Liu Xiao, Ma Jianyong, Huang Lin, Zhu Wengen, Yuan Ping, Wan Rong, Hong Kui
Cardiology Department, the Second Affiliated Hospital of Nanchang University Jiangxi Key Laboratory of Molecular Medicine, Jiangxi, China.
Medicine (Baltimore). 2017 Nov;96(44):e8273. doi: 10.1097/MD.0000000000008273.
The association between oral fluoroquinolones (FQs) usage and risk of severe arrhythmia-related events (ventricular arrhythmias and sudden cardiac death) remains controversial. Therefore we aimed to quantify this association and to evaluate the effects of FQs on adverse cardiovascular (CV) outcomes.
We retrieved data from the Cochrane Collaboration, PubMed, and China National Knowledge Infrastructure (CNKI) databases until August 2017. The studies that reported relative risk (RR) estimates with 95% confidence intervals (CIs) for the associations of interest were included. Data were extracted from the eligible articles, and we used a random effects model to calculate the effect estimates.
Of the 16 studies that were included, 7 studies included serious arrhythmias, 3 studies included CV death, and 11 studies included all-cause death. The pooled RRs of FQs use were: 2.29 (95% CI: 1.20-4.36, P = .01) for serious arrhythmias; 1.60 (95% CI: 1.17-2.20, P = .004) for CV death; and 1.02 (95% CI: 0.76-1.37, P = .92) for all-cause death. The RRs associated with serious arrhythmias were 6.27 for gatifloxacin, 4.20 for moxifloxacin, 1.73 for ciprofloxacin, and 1.41 for levofloxacin. Current FQs users showed an increased risk of serious arrhythmias in the subgroup analysis. Treatment with FQs is associated with an absolute risk increase of 160 additional sudden deaths or ventricular arrhythmias, and 43 additional CV deaths per 1 million treatment courses.
The use of FQs could increase the risk of serious arrhythmias and CV death but not increase or all-cause death. Moreover, moxifloxacin and levofloxacin showed a higher risk of serious arrhythmias.
口服氟喹诺酮类药物(FQs)的使用与严重心律失常相关事件(室性心律失常和心源性猝死)风险之间的关联仍存在争议。因此,我们旨在量化这种关联,并评估FQs对不良心血管(CV)结局的影响。
我们检索了Cochrane协作网、PubMed和中国知网(CNKI)数据库截至2017年8月的数据。纳入报告了感兴趣关联的相对风险(RR)估计值及95%置信区间(CIs)的研究。从符合条件的文章中提取数据,并使用随机效应模型计算效应估计值。

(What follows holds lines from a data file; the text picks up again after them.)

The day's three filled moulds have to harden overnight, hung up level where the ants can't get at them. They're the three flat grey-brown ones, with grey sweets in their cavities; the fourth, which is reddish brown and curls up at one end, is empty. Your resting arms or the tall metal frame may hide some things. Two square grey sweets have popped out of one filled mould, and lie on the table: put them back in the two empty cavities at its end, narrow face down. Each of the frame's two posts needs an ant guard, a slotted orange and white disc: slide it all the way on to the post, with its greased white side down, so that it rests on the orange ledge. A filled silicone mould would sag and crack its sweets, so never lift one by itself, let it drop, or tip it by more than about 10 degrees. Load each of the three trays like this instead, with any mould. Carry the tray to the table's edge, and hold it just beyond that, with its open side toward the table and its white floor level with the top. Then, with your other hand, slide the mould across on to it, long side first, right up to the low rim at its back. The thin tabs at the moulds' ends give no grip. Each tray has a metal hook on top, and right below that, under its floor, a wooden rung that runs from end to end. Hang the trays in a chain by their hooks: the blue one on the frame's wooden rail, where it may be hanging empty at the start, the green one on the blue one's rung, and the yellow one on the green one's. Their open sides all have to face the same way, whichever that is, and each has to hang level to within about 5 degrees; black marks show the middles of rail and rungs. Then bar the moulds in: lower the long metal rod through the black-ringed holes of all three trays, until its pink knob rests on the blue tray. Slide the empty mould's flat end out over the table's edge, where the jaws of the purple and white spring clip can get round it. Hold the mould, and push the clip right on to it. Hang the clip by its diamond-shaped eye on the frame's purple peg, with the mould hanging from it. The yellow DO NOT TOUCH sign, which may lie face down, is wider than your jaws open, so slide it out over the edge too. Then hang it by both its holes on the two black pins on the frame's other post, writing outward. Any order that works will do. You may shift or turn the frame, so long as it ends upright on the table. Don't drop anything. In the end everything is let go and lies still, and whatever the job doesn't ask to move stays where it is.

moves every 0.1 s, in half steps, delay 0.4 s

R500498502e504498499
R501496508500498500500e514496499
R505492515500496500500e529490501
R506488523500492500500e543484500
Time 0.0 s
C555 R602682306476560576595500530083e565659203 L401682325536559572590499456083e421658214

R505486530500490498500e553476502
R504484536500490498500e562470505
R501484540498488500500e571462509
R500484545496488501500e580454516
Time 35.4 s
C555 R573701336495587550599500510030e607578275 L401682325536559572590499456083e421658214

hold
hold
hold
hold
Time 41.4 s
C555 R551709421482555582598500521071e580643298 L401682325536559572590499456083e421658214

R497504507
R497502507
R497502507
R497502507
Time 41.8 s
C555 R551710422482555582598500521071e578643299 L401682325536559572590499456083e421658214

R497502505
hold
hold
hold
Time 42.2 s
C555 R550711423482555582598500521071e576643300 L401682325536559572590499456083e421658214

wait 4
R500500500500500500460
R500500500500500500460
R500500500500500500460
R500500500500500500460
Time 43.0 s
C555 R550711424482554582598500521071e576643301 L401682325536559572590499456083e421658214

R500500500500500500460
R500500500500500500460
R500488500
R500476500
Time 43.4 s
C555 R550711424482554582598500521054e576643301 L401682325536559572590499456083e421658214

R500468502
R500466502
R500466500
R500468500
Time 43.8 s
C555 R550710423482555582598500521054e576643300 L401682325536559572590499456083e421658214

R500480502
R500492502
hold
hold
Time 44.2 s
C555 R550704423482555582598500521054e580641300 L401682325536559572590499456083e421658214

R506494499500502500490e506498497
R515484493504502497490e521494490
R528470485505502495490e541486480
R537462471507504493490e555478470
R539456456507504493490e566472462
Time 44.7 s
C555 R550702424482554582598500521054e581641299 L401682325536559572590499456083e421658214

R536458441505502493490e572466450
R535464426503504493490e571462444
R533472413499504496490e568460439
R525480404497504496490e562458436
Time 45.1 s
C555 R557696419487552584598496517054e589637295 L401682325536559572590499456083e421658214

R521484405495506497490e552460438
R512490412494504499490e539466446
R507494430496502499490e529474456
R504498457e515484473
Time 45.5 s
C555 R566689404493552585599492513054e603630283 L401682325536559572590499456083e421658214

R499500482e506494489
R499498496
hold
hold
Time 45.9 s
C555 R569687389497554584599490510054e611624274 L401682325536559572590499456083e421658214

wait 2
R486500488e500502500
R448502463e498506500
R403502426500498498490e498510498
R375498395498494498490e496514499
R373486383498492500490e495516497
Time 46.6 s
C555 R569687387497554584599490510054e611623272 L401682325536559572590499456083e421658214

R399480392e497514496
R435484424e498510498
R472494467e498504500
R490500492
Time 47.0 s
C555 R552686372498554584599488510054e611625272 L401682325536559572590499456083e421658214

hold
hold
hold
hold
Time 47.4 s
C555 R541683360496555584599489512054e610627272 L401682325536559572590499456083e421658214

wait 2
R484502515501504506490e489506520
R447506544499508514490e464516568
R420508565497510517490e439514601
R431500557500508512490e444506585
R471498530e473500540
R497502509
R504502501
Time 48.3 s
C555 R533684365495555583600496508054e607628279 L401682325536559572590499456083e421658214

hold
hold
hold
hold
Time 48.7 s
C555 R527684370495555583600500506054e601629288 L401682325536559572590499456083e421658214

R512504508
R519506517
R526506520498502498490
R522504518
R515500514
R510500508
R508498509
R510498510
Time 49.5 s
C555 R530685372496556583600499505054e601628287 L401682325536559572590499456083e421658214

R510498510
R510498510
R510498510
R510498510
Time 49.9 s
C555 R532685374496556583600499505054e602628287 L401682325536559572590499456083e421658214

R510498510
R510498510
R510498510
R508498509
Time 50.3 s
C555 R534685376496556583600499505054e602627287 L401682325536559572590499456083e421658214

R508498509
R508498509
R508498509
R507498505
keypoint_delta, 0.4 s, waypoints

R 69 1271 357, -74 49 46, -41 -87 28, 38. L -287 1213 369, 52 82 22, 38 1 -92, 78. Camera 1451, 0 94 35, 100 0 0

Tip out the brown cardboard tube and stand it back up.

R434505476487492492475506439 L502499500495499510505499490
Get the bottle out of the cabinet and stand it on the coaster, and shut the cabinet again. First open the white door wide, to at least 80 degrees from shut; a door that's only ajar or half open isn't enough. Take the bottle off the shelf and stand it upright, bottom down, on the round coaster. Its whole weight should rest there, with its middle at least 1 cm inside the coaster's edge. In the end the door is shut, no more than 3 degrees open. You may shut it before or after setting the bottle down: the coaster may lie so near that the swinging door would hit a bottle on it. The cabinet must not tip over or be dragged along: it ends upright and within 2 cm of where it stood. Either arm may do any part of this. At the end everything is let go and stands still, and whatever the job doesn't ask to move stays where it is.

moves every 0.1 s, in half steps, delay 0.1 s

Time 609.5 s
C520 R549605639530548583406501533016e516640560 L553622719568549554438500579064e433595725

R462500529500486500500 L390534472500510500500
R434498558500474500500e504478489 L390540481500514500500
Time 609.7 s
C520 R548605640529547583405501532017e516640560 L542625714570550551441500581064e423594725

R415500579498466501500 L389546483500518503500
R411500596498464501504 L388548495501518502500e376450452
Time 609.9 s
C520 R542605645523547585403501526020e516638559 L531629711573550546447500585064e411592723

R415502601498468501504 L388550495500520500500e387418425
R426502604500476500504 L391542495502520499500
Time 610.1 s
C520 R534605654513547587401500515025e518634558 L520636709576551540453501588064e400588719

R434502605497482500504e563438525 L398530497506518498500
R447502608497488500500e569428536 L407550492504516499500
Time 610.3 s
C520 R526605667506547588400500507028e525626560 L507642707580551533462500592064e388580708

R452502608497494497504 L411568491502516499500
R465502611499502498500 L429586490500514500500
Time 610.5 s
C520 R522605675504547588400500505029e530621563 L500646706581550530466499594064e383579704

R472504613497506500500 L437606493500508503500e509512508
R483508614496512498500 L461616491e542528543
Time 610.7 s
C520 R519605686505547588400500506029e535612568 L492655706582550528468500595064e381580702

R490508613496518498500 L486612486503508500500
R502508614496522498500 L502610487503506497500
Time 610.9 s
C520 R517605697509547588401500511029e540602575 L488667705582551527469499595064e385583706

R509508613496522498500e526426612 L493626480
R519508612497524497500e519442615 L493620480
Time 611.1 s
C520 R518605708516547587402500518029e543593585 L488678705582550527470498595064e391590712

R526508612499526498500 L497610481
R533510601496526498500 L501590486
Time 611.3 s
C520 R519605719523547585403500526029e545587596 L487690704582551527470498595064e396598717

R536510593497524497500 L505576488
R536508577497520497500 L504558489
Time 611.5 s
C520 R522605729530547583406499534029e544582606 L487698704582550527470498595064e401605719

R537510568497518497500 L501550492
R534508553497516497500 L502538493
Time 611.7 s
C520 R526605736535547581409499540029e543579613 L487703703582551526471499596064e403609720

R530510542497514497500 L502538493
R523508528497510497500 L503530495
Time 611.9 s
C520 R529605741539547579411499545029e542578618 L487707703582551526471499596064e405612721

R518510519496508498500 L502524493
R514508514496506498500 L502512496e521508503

纳入的16项研究中,7项研究包括严重心律失常,3项研究包括CV死亡,11项研究包括全因死亡。FQs使用的合并RR分别为:严重心律失常为2.29(95%CI:1.20 - 4.36,P = 0.01);CV死亡为1.60(95%CI:1.17 - 2.20,P = 0.004);全因死亡为1.02(95%CI:0.76 - 1.37,P = 0.92)。与严重心律失常相关的RR,加替沙星为6.27,莫西沙星为4.20,环丙沙星为1.73,左氧氟沙星为1.41。在亚组分析中,当前使用FQs的患者严重心律失常风险增加。FQs治疗每100万个疗程会使额外的猝死或室性心律失常绝对风险增加160例,额外的CV死亡增加43例。
使用FQs可能会增加严重心律失常和CV死亡风险,但不会增加全因死亡风险。此外,莫西沙星和左氧氟沙星显示出更高的严重心律失常风险。